Le lieutenant-gouverneur en conseil peut :

a) mettre fin aux activités de la Commission;

b) nommer les membres de la Commission et révoquer leur nomination;

c) modifier, accroître ou clarifier l'étendue de l'enquête de la Commission;

d) prendre des mesures au sujet du paiement des frais de déplacement et autres frais engagés pour la tenue de l'enquête ainsi qu'au sujet du paiement des honoraires et des salaires des conseillers et des assistants dont les services sont retenus pour les besoins de la Commission;

e) fixer une date ultérieure pour la remise du rapport de la Commission au ministre de la Justice;

f) prendre des mesures concernant les questions à l'égard desquelles la présente loi ne contient aucune disposition adéquate.

Entrée en vigueur

12

La présente loi a un effet rétroactif et est réputée être entrée en vigueur le 13 avril 1988.

ANNEXE

MANDAT

But de la Commission

La Commission a pour but d'enquêter et de tirer des conclusions sur la situation des autochtones relativement au système judiciaire au Manitoba et de produire à l'intention du ministre de la Justice un rapport final faisant état de conclusions, de solutions et de recommandations.

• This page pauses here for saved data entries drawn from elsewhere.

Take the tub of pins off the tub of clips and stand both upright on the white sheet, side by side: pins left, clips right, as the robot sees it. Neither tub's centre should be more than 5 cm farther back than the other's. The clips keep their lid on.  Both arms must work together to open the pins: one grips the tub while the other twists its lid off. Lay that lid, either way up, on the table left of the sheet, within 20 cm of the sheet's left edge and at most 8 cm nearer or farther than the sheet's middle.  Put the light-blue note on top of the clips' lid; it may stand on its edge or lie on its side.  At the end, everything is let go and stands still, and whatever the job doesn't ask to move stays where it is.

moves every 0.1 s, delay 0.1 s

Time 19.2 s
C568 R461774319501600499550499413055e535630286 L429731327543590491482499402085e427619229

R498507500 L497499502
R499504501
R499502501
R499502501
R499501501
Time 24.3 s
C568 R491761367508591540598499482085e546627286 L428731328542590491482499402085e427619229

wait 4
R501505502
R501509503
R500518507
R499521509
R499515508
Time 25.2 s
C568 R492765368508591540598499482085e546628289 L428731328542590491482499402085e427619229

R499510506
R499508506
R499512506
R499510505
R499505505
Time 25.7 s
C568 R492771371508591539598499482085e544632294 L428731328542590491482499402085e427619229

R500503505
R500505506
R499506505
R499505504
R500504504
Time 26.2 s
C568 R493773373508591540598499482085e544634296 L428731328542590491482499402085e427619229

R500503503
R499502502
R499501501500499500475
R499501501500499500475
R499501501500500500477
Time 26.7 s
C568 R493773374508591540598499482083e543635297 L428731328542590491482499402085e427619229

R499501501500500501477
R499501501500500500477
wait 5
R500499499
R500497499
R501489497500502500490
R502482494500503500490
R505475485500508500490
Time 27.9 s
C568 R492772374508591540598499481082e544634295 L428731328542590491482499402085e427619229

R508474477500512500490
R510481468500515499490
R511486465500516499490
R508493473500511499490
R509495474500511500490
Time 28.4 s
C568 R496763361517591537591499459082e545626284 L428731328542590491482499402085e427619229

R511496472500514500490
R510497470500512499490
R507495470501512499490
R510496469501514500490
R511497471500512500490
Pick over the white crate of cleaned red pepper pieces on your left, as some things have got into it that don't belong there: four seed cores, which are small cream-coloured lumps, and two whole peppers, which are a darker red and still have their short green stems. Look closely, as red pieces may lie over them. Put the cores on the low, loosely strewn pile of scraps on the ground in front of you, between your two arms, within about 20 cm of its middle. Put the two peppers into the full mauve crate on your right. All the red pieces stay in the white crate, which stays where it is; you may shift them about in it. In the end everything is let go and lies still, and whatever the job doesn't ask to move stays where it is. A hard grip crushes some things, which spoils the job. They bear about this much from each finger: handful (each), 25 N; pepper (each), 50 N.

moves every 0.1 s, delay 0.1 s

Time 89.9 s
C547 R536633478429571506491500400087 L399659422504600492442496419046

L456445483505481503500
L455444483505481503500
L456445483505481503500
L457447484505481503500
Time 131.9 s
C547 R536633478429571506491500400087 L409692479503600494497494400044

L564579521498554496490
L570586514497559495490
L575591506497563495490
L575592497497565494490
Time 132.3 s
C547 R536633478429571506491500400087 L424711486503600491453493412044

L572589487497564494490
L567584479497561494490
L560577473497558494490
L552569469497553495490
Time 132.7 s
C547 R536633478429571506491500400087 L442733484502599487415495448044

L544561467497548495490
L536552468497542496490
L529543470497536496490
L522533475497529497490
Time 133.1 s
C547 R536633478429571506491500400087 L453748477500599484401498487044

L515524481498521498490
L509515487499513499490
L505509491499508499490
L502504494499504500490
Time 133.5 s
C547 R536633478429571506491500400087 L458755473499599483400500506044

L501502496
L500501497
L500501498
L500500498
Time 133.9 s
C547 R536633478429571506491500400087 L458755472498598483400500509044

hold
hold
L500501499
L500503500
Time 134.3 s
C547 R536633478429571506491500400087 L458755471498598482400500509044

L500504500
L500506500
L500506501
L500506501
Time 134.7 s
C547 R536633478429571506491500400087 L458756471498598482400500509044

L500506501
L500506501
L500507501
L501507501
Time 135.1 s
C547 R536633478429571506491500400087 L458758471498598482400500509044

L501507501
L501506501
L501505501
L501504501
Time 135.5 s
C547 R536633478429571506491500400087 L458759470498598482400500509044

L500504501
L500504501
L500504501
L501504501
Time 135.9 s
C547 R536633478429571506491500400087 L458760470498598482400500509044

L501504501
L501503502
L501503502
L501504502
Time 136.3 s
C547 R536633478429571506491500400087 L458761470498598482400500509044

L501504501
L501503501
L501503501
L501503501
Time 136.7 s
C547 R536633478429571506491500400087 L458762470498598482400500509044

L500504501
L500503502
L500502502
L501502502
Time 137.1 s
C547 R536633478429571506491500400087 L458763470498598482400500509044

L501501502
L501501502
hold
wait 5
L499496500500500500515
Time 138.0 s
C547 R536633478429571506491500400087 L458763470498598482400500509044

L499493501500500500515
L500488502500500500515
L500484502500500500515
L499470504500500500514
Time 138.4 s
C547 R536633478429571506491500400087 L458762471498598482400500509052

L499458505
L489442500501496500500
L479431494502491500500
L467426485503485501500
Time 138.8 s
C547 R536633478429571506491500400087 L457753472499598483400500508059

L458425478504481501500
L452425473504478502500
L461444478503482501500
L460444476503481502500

La Commission doit entre autres étudier tous les aspects des affaires concernant J.J. Harper et Helen Betty Osborne et peut faire les recommandations supplémentaires qu'elle juge appropriées relativement à ces affaires.  Elle peut notamment recommander une nouvelle étude de certaines questions ou une nouvelle enquête sur des aspects des deux affaires.

Étendue de l'enquête

L'enquête doit porter sur toutes les composantes du système judiciaire, c'est-à-dire la police, les tribunaux et les services correctionnels.  La Commission doit déterminer s'il existe des différences dans le traitement que le système judiciaire réserve aux autochtones et aux non-autochtones et, le cas échéant, l'étendue de ces différences.  Elle doit également déterminer s'il existe, dans le système judiciaire, des pratiques particulières ayant des effets nuisibles, y compris des mesures discriminatoires systématiques à l'endroit des autochtones.  La Commission doit se pencher sur le fonctionnement actuel du système judiciaire et déterminer s'il existe d'autres méthodes de traiter les autochtones ayant des démêlés avec la justice.  Ainsi, la Commission pourra examiner les points qui suivent.

Police :

- les questions de forces policières relativement aux autochtones;

- le déploiement du personnel et l'accessibilité des services policiers;

- les procédures d'arrestation et d'accusation;

- la sensibilisation culturelle des policiers et les programmes de promotion sociale;

- la formation des agents de protection de la faune et leur conduite envers les autochtones.

Accessibilité et pertinence des services juridiques :

- l'admissibilité et accès à l'aide juridique;

- l'accès dans les collectivités éloignées.

Procédures des tribunaux :

- le recours à la mise en liberté sous caution et à la détention;

- la discrétion de la poursuite et négociation de plaidoyer;

- le rôle des communicateurs judiciaires;

- les effets des délais entre l'arrestation et le procès;

- les procédures familiales;

- le tribunal pour adolescents;

- les procédures en matière de bien-être des enfants.

Décisions des tribunaux :

- la comparaison des décisions rendues à l'égard d'autochtones et de non-autochtones;

- le recours aux sentences d'emprisonnement;

- la possibilité d'autres sentences.

Situations postsentencielles :

- le succès relatif des groupes autochtones et non-autochtones en probation;

- la disponibilité et l'utilisation du programme de travail communautaire;

- les incarcérations antérieures : absences temporaires, libération conditionnelle, etc.

- le recours aux maisons de transition;

- la réinsertion dans les collectivités et les réserves.

Autres :

- la connaissance que les autochtones ont du système judiciaire;

- la communication entre le personnel du système judiciaire et les autochtones;

- l'emploi d'autochtones dans le système judiciaire.